2025-12-06 12:20:52 +01:00 · 2024-05-17 19:44:50 +00:00 · 2024-05-17 19:44:50 +00:00 · eb0b16db92
commit eb0b16db92
parent 875221dedf
4 changed files with 600 additions and 0 deletions
--- a/test/quantization/core/experimental/test_adaround_eager.py
+++ b/test/quantization/core/experimental/test_adaround_eager.py
@ -0,0 +1,118 @@
+# Owner(s): ["oncall: speech_infra"]
+
+import copy
+
+import torch
+import torch.nn as nn
+from torch.ao.quantization.experimental.adaround_optimization import (
+    AdaptiveRoundingOptimizer,
+)
+
+from torch.nn import functional as F
+from torch.quantization.observer import MinMaxObserver
+from torch.testing._internal.common_quantization import QuantizationTestCase
+
+
+def forward_wrapper(fetcher):
+    def forward(module, input, output):
+        fetcher.append(input[0].detach())
+        fetcher.append(output.detach())
+
+    return forward
+
+
+class TestAdaround(QuantizationTestCase):
+    def feedforawrd_callback(
+        self,
+        model,
+        data,
+    ) -> None:
+        model(data)
+
+    def run_adaround(self, model, img_data):
+        adaround_optimizer = AdaptiveRoundingOptimizer(
+            model,
+            self.feedforawrd_callback,
+            forward_wrapper,
+            img_data,
+            max_iter=100,
+            batch_size=10,
+        )
+        adarounded_model = adaround_optimizer.run_adaround()
+        return adarounded_model
+
+    def get_fake_quant(self, model):
+        hard_fake_quant_model = copy.deepcopy(model)
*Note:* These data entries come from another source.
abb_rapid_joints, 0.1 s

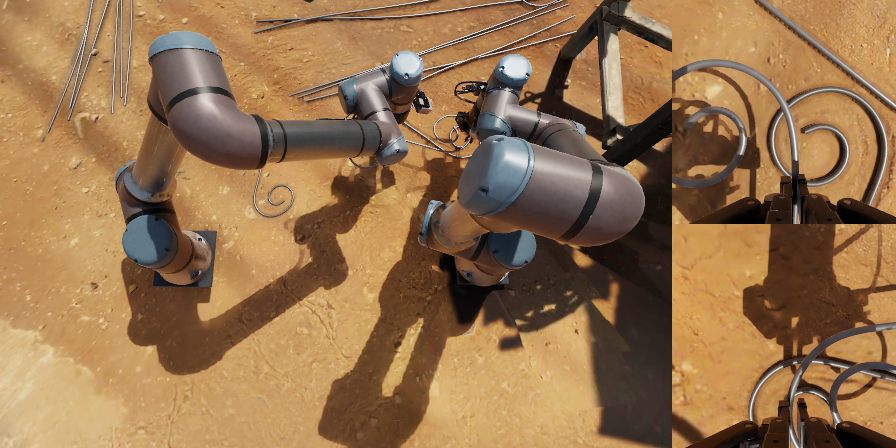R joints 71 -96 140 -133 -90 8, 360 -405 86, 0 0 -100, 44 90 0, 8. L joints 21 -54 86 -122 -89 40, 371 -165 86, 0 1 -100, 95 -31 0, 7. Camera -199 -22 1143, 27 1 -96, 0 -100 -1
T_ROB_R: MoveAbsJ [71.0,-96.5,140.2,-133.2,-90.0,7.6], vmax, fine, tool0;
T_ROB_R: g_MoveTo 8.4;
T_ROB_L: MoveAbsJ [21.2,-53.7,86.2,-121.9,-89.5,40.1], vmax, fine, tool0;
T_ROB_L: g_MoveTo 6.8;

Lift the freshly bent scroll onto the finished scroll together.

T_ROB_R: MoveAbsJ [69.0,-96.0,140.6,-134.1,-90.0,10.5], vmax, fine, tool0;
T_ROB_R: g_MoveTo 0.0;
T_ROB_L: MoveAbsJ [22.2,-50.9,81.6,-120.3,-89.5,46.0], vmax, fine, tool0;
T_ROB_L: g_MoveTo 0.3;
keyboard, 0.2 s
+        for _, module in hard_fake_quant_model.named_modules():
+            if isinstance(module, (torch.nn.Linear, torch.nn.Conv2d)):
+                weight_observer = MinMaxObserver(
+                    quant_min=-128,
+                    quant_max=127,
+                    dtype=torch.qint8,
+                    qscheme=torch.per_tensor_symmetric,
+                )
+                weight_observer(module.weight)
+                scale, zero_point = weight_observer.calculate_qparams()
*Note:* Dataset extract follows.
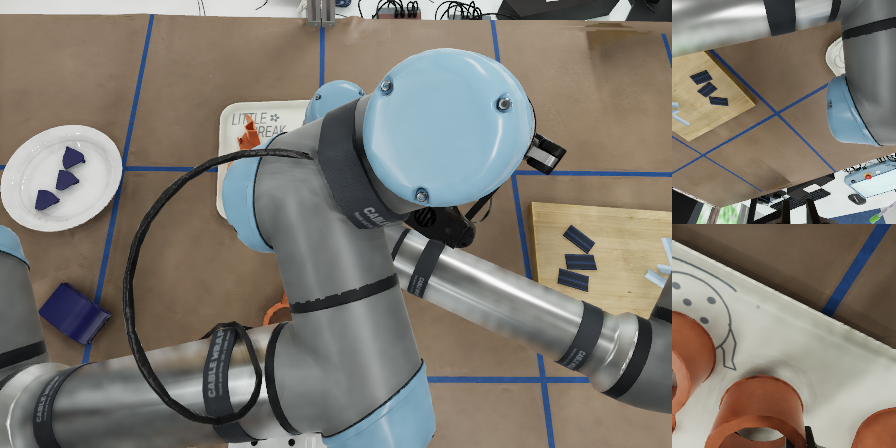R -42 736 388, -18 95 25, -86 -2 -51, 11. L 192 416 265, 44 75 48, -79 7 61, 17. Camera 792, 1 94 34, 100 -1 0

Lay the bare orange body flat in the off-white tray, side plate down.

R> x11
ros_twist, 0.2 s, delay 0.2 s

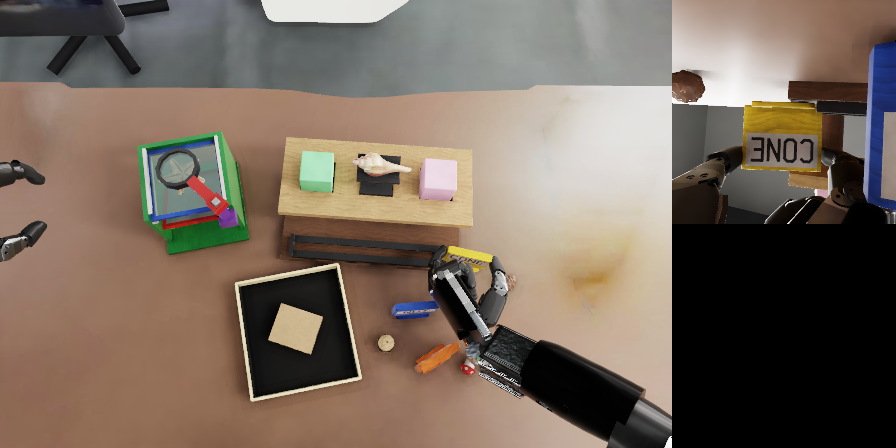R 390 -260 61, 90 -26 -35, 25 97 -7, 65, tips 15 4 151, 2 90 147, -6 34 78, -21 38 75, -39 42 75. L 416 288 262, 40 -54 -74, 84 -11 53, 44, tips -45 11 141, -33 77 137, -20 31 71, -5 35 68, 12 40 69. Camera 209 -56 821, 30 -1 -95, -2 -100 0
+                fake_quant_module = torch.fake_quantize_per_tensor_affine(
+                    module.weight,
+                    scale=scale,
+                    zero_point=zero_point,
+                    quant_min=-128,
+                    quant_max=127,
+                )
+                module.weight.data.copy_(fake_quant_module)
+        return hard_fake_quant_model
+
+    def test_linear_chain(self):
+        class LinearChain(nn.Module):
+            def __init__(self):
+                super().__init__()
+                self.linear1 = nn.Linear(3, 4)
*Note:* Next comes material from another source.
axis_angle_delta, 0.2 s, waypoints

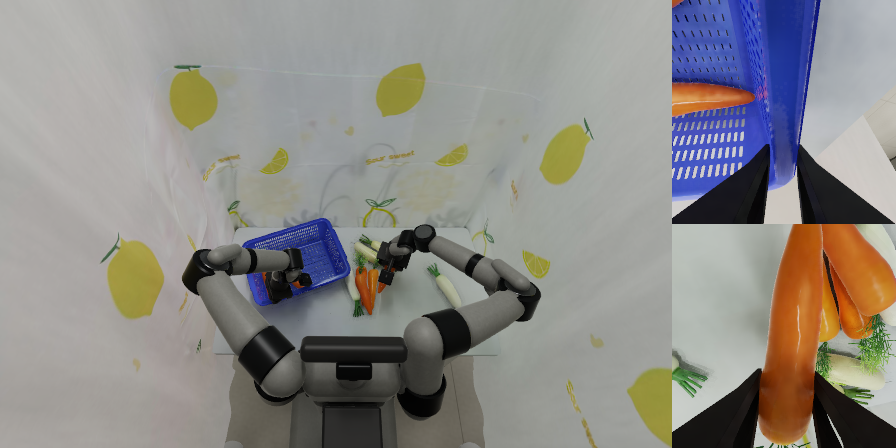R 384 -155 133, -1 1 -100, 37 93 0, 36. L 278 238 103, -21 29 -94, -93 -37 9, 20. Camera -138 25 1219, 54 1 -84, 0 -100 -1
+                self.linear2 = nn.Linear(4, 5)
+                self.linear3 = nn.Linear(5, 6)
+
+            def forward(self, x):
+                x = self.linear1(x)
+                x = self.linear2(x)
+                x = self.linear3(x)
+                return x
+
+        float_model = LinearChain()
+        img_data = [torch.rand(10, 3, dtype=torch.float) for _ in range(50)]
+        adarounded_model = self.run_adaround(float_model, img_data)
+        fq_model = self.get_fake_quant(float_model)
+        rand_input = torch.rand(10, 3)
+        with torch.no_grad():
+            ada_out = adarounded_model(rand_input)
+            fq_out = fq_model(rand_input)
+            float_out = float_model(rand_input)
+            ada_loss = F.mse_loss(ada_out, float_out)
+            fq_loss = F.mse_loss(fq_out, float_out)
+            self.assertTrue(ada_loss.item() < fq_loss.item())
+
+    def test_conv_chain(self):
+        class ConvChain(nn.Module):
+            def __init__(self):
+                super().__init__()
+                self.conv2d1 = nn.Conv2d(3, 4, 5, 5)
+                self.conv2d2 = nn.Conv2d(4, 5, 5, 5)
+                self.conv2d3 = nn.Conv2d(5, 6, 5, 5)
+
+            def forward(self, x):
+                x = self.conv2d1(x)
+                x = self.conv2d2(x)
+                x = self.conv2d3(x)
+                return x
+
+        float_model = ConvChain()
+        img_data = [torch.rand(10, 3, 125, 125, dtype=torch.float) for _ in range(50)]
+        adarounded_model = self.run_adaround(float_model, img_data)
+        fq_model = self.get_fake_quant(float_model)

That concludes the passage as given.